“This is not Bangladesh (but it looks like it)” and “Smile, we are being replaced” were the messages read at the Chega stand at Futurália. Those who attack school content aligned with constitutional values accept the exposure of adolescents to the violation of those values, presenting human groups as a threat. The normalisation began in Parliament, continues on the streets, and will be repeated in schools. A generation educated by social media and taught to accept racism as a point of view will offer us the tragedies of the future.
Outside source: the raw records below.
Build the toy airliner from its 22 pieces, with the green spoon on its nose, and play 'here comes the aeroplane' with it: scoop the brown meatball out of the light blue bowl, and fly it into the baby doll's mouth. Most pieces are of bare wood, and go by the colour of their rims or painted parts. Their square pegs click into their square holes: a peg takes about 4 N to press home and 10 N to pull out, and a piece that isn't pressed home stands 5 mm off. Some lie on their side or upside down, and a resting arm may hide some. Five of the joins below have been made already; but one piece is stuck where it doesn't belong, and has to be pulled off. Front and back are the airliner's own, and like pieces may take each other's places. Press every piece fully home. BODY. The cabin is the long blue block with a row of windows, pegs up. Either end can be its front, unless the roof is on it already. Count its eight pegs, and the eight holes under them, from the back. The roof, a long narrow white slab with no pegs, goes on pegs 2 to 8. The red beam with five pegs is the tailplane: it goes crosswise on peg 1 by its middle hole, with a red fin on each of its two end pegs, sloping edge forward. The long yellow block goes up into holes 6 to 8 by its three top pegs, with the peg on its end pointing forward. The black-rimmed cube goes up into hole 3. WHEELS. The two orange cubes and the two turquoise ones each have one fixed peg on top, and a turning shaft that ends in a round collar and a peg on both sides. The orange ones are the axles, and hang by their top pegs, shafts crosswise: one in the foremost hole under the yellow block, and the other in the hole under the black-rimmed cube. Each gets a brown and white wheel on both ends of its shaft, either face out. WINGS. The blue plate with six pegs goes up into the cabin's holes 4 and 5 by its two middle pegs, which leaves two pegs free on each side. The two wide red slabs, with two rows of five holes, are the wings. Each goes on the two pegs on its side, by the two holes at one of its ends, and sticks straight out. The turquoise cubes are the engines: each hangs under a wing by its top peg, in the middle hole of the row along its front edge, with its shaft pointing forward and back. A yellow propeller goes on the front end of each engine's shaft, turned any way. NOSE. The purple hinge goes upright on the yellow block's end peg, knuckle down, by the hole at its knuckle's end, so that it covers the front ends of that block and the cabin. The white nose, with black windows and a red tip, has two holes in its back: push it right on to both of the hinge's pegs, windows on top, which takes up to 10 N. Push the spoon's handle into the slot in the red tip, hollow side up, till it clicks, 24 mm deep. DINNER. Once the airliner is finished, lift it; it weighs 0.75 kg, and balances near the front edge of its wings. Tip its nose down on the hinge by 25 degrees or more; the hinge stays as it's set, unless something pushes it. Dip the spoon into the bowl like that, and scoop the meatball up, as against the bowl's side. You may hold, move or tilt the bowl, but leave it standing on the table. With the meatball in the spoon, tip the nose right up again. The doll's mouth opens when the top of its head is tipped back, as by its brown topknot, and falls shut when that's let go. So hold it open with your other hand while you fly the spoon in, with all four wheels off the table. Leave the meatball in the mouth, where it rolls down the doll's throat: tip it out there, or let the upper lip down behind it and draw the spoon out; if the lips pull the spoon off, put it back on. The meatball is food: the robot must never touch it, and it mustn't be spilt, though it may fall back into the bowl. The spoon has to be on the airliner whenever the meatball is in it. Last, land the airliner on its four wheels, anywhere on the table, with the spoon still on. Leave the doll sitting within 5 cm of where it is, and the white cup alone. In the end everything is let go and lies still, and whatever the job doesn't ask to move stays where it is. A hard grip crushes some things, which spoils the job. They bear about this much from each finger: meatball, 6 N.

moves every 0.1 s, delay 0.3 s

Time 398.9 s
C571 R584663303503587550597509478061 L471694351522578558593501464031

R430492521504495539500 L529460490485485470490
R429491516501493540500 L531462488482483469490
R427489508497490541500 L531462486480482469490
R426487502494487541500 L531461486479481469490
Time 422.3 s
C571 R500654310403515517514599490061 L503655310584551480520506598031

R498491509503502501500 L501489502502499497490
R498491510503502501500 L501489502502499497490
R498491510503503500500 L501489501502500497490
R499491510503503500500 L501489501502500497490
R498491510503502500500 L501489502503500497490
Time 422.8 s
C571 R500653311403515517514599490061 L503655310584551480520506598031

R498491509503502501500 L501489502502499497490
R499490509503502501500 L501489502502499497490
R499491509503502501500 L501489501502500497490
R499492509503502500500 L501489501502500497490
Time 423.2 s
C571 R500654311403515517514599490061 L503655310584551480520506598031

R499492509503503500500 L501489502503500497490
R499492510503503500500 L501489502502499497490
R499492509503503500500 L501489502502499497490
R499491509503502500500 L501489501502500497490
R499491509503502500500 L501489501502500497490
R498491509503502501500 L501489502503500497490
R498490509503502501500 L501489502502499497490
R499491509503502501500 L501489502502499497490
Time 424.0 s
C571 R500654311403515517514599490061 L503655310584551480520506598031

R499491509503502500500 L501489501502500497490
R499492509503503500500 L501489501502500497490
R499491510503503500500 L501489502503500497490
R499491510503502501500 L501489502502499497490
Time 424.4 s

The future at Futurália: first it seems strange, then it becomes commonplace
Context & Explainers

Chega ("Enough") is a Portuguese far-right populist party founded in 2019 by André Ventura. It positions itself as an anti-establishment movement against what it calls a "rotten and corrupt system" of PS-PSD dominance. The party surged from 1.3% in 2019 to 22.8% in May 2025, becoming parliament's second-largest force with 60 seats. Chega's core platform emphasizes strict immigration control—ending automatic CPLP residency, deporting non-independent immigrants, implementing job-market quotas, and requiring five-year social security contributions before benefit access. It advocates radical constitutional reform, including reducing parliament to 100 members, abolishing the prime minister position for a presidential system, and dismantling public healthcare. Law-and-order policies include life imprisonment and chemical castration proposals.
The party is defined by inflammatory anti-Romani rhetoric, with Ventura convicted multiple times for discrimination. Chega maintains international alignments with European far-right figures including Marine Le Pen, Santiago Abascal, and Matteo Salvini. Mainstream Portuguese parties, including Prime Minister Luís Montenegro's government, have imposed a cordon sanitaire, refusing coalition with Chega despite its parliamentary strength.